Many other works followed this one, as for instance: Olympic Games in 1936, The Work Party Congress and Great Germany Congress (for the series “Contemporary History in Stereoscopy”); Vienna: the Kingdom Pearl, German Territories and Images from Wood Life (for the series “World in Stereoscopic Image”) and a series of titles regarding political and historical contemporary events, as Hitler-Mussolini, Führer’s State Visit in Italy, Führer’s Soldiers on Battlefield, Vol.I, Führer’s Soldiers on Battlefield, Vol.

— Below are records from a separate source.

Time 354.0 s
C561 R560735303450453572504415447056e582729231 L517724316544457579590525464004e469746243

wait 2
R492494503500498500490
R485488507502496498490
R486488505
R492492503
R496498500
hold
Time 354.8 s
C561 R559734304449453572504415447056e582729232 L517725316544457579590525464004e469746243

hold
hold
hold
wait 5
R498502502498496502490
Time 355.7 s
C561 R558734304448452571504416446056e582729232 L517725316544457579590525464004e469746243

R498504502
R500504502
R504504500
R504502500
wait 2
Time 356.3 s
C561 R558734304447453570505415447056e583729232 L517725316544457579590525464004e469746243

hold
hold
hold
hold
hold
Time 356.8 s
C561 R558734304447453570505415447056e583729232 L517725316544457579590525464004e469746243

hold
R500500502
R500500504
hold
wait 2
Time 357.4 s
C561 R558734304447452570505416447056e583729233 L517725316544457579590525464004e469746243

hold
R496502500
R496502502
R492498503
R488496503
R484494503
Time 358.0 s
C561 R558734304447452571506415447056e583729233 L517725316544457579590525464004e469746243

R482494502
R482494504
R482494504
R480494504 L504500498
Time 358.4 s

II (for the series “Great events in Stereoscopy”), that were precisely the subjects in consequence of which Otto Schönstein had a lot of problems at the end of the war, when he had to defend himself from the accusation of pro-Nazism.

Today examining his works and documents we know about the great conditioning that he had to suffer as publisher from Heinrich Hoffmann, official photographer of the Reich and power-broker of the Party, as well as his sleeping partner in the management of the publishing house, so much that we can deem inevitable for his enterprise the publishing of political propaganda volumes.

In any case and besides the published titles, the whole work of Otto Schönstein essentially proves his impassioned interest towards stereo photographic art, due to whose pursuit he inevitably didn’t renounce to compromises, but always facing the consequences, also with the crash of most of his publishing activities.

Antonello Satta (Translation from Italian to English by Ilaria Manzini)



Each image title is the original.
On the contrary, all the attached texts to images are taken from: Martin Gilbert, The Second World War, A complete History, Herry Holt and Company, Inc., New York, 1989.